Electron Beam Reimagined

When the laser reaches its limits: Metal additive manufacturing processes are often unattractive for critical applications due to part distortion, long process times, and excessive material costs. With the newly installed Wayland Calibur3 in the central testing area of the Production Technology Center (PTZ) Berlin, Fraunhofer IPK opens up new avenues for research and development for its partners. The electron beam system is the ideal solution for challenging applications involving difficult-to-weld alloys, strict quality requirements, and intricate geometries.

New solutions for old problems

Researchers can use the new machine to test new solutions for companies in industries that have so far hoped in vain for an additive breakthrough. This is because electron beam processes operate with significantly higher energy efficiency than laser systems and enable more precise temperature control. These are two decisive advantages when it comes to crack-prone or highly reflective materials.
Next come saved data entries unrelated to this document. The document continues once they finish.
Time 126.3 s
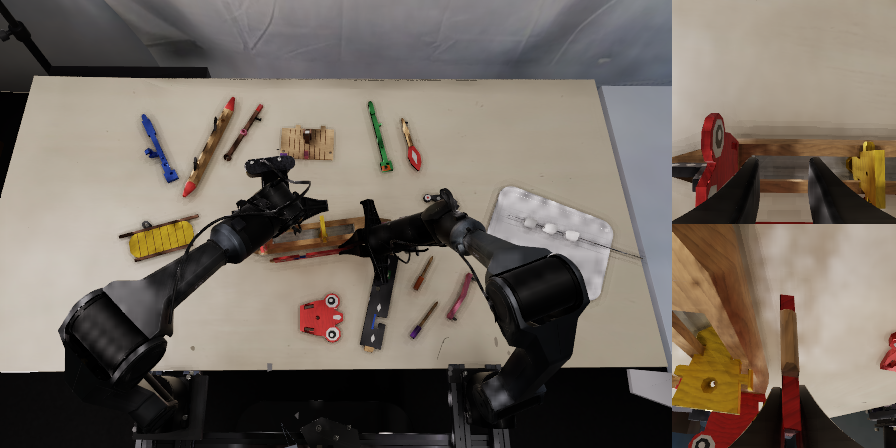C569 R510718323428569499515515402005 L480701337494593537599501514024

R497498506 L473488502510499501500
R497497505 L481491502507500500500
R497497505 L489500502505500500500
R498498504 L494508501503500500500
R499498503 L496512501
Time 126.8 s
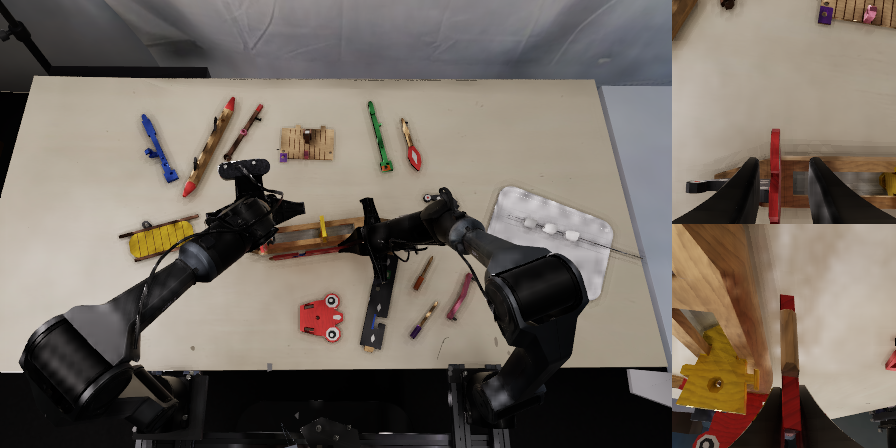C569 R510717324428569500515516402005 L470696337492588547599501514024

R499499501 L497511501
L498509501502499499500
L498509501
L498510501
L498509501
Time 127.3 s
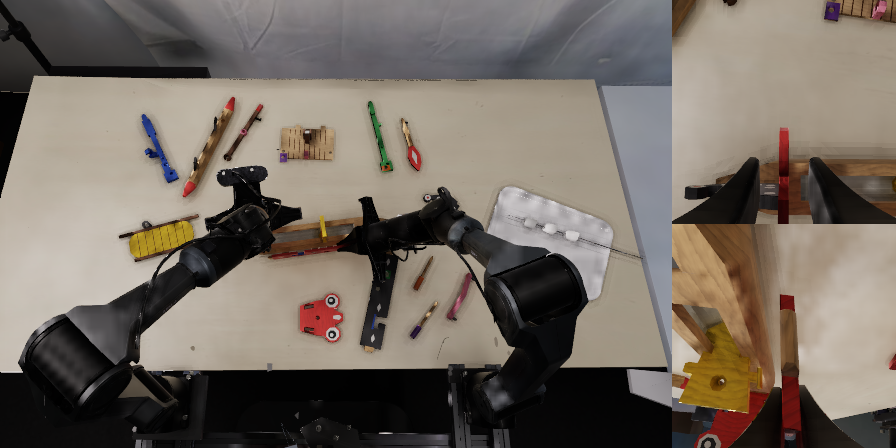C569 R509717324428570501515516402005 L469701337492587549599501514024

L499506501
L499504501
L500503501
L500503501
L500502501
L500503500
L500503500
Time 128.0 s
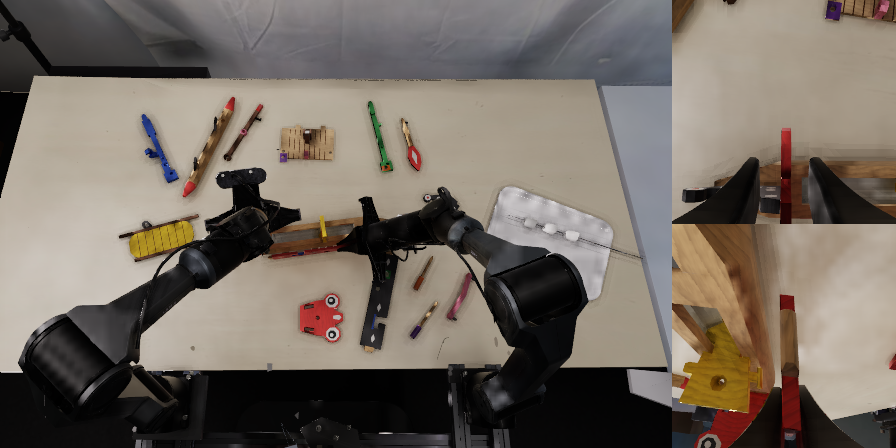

In the process of powder bed fusion by electron beam (PBF-EB), metal powder is selectively melted in a vacuum. It offers the potential of processing even the most demanding materials, including nickel-based alloys, titanium aluminides, and carbides. Up until now, the surrounding powder was sintered in the electron beam process to prevent particles from becoming electrostatically charged and rising in the vacuum. The resulting »sinter cake« makes it difficult to reuse the powder and to produce internal cavities.

The Calibur3 uses patented technology to neutralize the electron beam. The targeted introduction of positively charged ions into the build chamber prevents electrostatic charging, making sinter cakes a thing of the past. This opens up a fundamentally new range of applications for electron beam melting, especially for parts with internal cavities or complex cooling channels, such as those required in turbomachinery or tool technology.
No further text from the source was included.